High 3D Gen creates detailed 3D models from single images, estimating even hidden parts accurately. It excels in intricate details compared to other generators, requiring a separate tool for texture generation. A free Hugging Face demo is available for testing.
HSMR generates 3D models of people, including their skeletons, from images or videos. This allows for accurate pose and movement estimation from different camera angles. Code and a Hugging Face demo are available.
Anime Gamer creates interactive anime game scenes from text prompts. Players control characters and environments by inputting text commands.
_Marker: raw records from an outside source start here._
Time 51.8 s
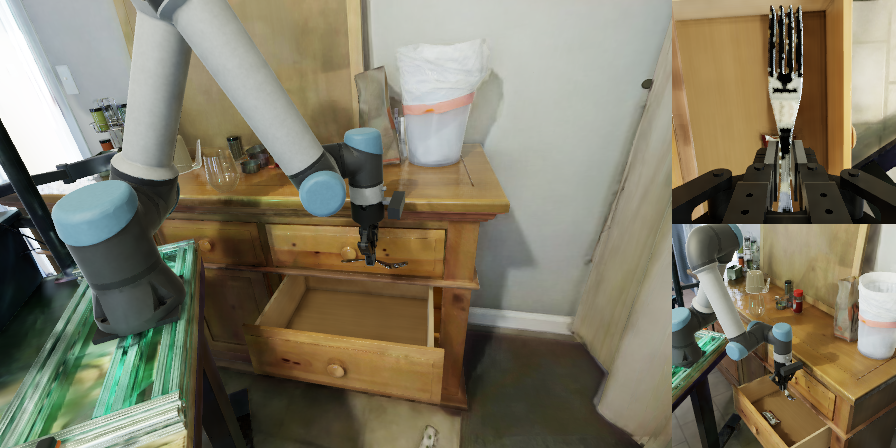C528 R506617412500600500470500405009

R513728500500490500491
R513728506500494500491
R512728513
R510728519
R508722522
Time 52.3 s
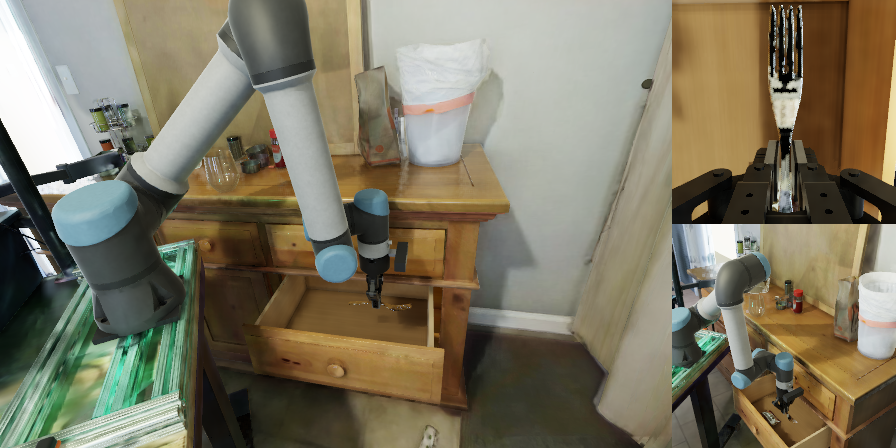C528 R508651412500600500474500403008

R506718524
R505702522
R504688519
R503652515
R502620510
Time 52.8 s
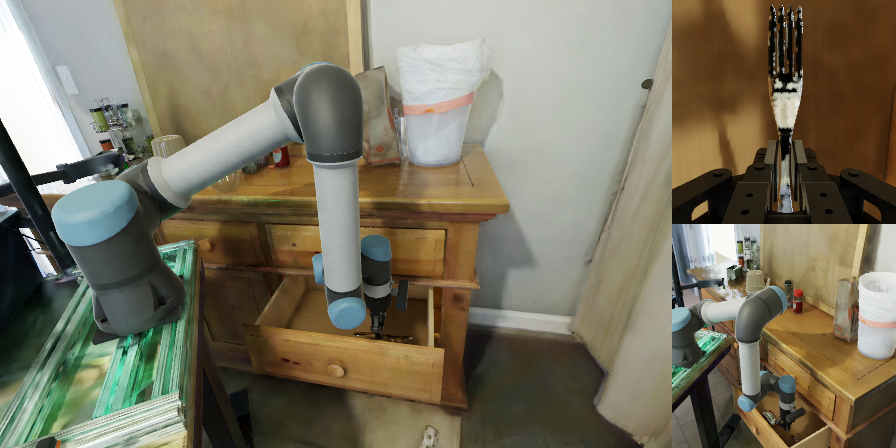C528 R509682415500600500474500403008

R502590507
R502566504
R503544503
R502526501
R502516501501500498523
The AI generates scenes in response to the prompts, modifying character states like stamina and social energy. Models and code are available on Hugging Face and GitHub.
Skyreels A2 is an AI that combines reference images to create videos. It merges characters, objects, and backgrounds into coherent scenes. Models and a GitHub repository are available, licensed under Apache 2 for commercial use.
Dream Actor M1 transfers acting and movements from a reference video to a still image. It accurately applies body movements, hand gestures, and facial expressions. It can also animate deceased actors. Currently, only a technical paper is available.
Wondershare Verbbo is an AI video maker that turns text, photos, or existing videos into videos with AI avatars, voice cloning, and AI voices in 90 languages, with translation features for global content creation.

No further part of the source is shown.